12 People Who Would Make Great Pets For Aliens
With all that real estate out there in space, there must be a highly evolved, intelligent life form just waiting to trip over our planet on its way to work. Here are 12 humans who will make perfect pets for aliens when they come a calling.
1. Shameless wannabe celebrities.
These are the kind of people that would do anything for five seconds of internet fame, or beat another woman to death for Taylor Swift tickets.
Why a highly evolved alien race would want them? They will need some people for their human death matches.
2. People that can rough it.
If you can fall asleep while being wrapped around a bike rack, then you can live on an alien planet.
Why a highly evolved alien race would want them? You don’t want your pets to become too pampered. Give your drunken bike rack sleepers a bottle of scotch and they will make any situation work.
Farmers are total doers. They can imagine nothing worse than sitting on their butts and letting a day go to waste without putting a little bit of elbow grease into it.
Why a highly evolved alien race would want them? The farmers will probably be put to work in the mines because of their durability and can-do attitude. Can’t hurt to have one of these around your pod/home either.
Professors and teachers hold the keys to the collective history of mankind from where we started. Up until now.
Why a highly evolved alien race would want them? To be a responsible pet owner is to know your animal. Are they happy? Are they sad? Why did they just take a dump in your shoe? These are important questions that only a qualified professor can answer.
5. Prison inmates.
Prison inmates spend nearly all of their time behind bars and as such, they would probably be grateful for a life that doesn’t involve worrying about the dude in cell block D, who’s totally been throwing shade.
Why a highly evolved alien race would want them? Just like the people who can rough it, prison inmates are kept in cramped spaces most of the time, are used to a routine and would probably enjoy going to a good home.
6. Extreme athletes.
These people are just looking for the next high, the next rush that’s going to make life worth living.
Why a highly evolved alien race would want them? Going to live on an alien planet is definitely a different experience and surviving the harsh conditions is going to satisfy their ‘living life on the edge’ lifestyle. All in all, this makes for a happy pet.

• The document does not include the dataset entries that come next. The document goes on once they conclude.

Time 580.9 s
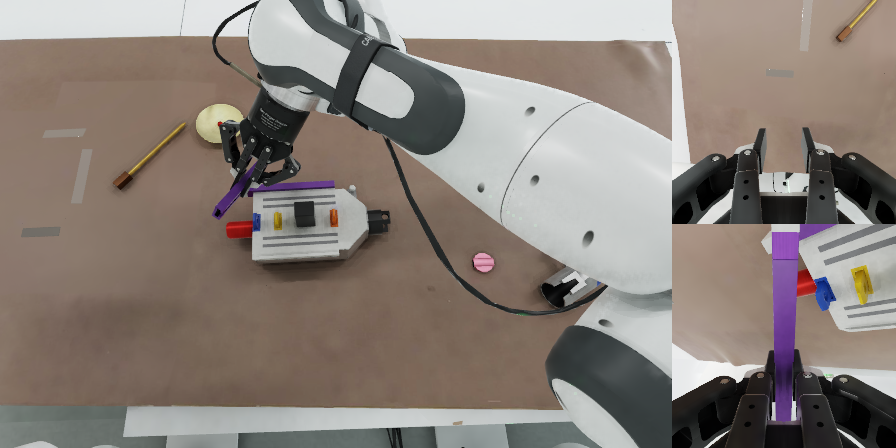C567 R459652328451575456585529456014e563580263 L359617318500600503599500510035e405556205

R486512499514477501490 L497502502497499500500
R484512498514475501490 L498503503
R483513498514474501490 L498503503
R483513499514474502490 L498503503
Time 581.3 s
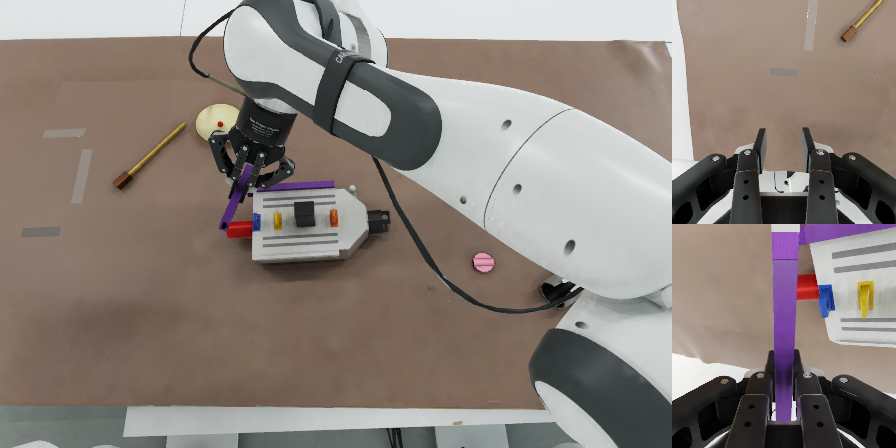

7. Those with a very particular set of skills.
If you’re that guy that can wow everyone at a party with your amazing party tricks, then an alien race wants you!
Why a highly evolved alien race would want them? These people can show off their party tricks to the alien’s friends at parties who will jump for joy at how clever humans are. After a while though, these ‘one trick pony’ humans will get boring and will get discarded faster than a toy monkey that sings the Macarena.
8. Substance abusers.
There are some people on this planet that have abused themselves far more than an alien race could ever do, their bodies are a rollercoaster of excess and to be honest, they probably don’t have much longer to live anyway.
Why a highly evolved alien race would want them? These people have probably already terraformed their bodies to suit the conditions of an alien planet better than anyone else ever could.
9. Obsessed movie fans.
The guy that snuck out of school for a day so he could be in the right frame of mind to watch Ferris Bueller’s Day off is just the man the aliens want as a pet.
Why a highly evolved alien race would want them? If you were an alien, you would want your pet to be able to entertain you and what’s more entertaining than a guy whose head contains thousands of stories? Every night before bed, these humans can entertain the little ones – Star Wars is probably their favorite story.
10. Masters of the elements.
Tony has been running in the mountains of Tibet surrounded by Buddhist monks, trying to push his body and his mind all at the same time.
Why a highly evolved alien race would want them? They exist on a higher plane than the rest of us…man.
11. This guy who won American Ninja Warrior.
Like a hamster on a wheel, or a mouse in a maze trying to find cheese, humans are fascinated with putting lower life forms through circus like activities for our perverse enjoyment. If you were a more evolved alien life form, you’d totally want an American Ninja Warrior for a pet. All you’d need to do is wind him up and watch him go.
Why a highly evolved alien race would want them? To be honest, humans would want this guy as a pet as well. You could construct any obstacle or tell him to “jump that car over there” and he would totally do it, providing hours of entertainment.
You wouldn’t just want any actor, you would want a method actor, who is more ‘multiple personality disorder’ than he is actually faking it.
Why a highly evolved alien race would want them? Multiple pets for the price of one.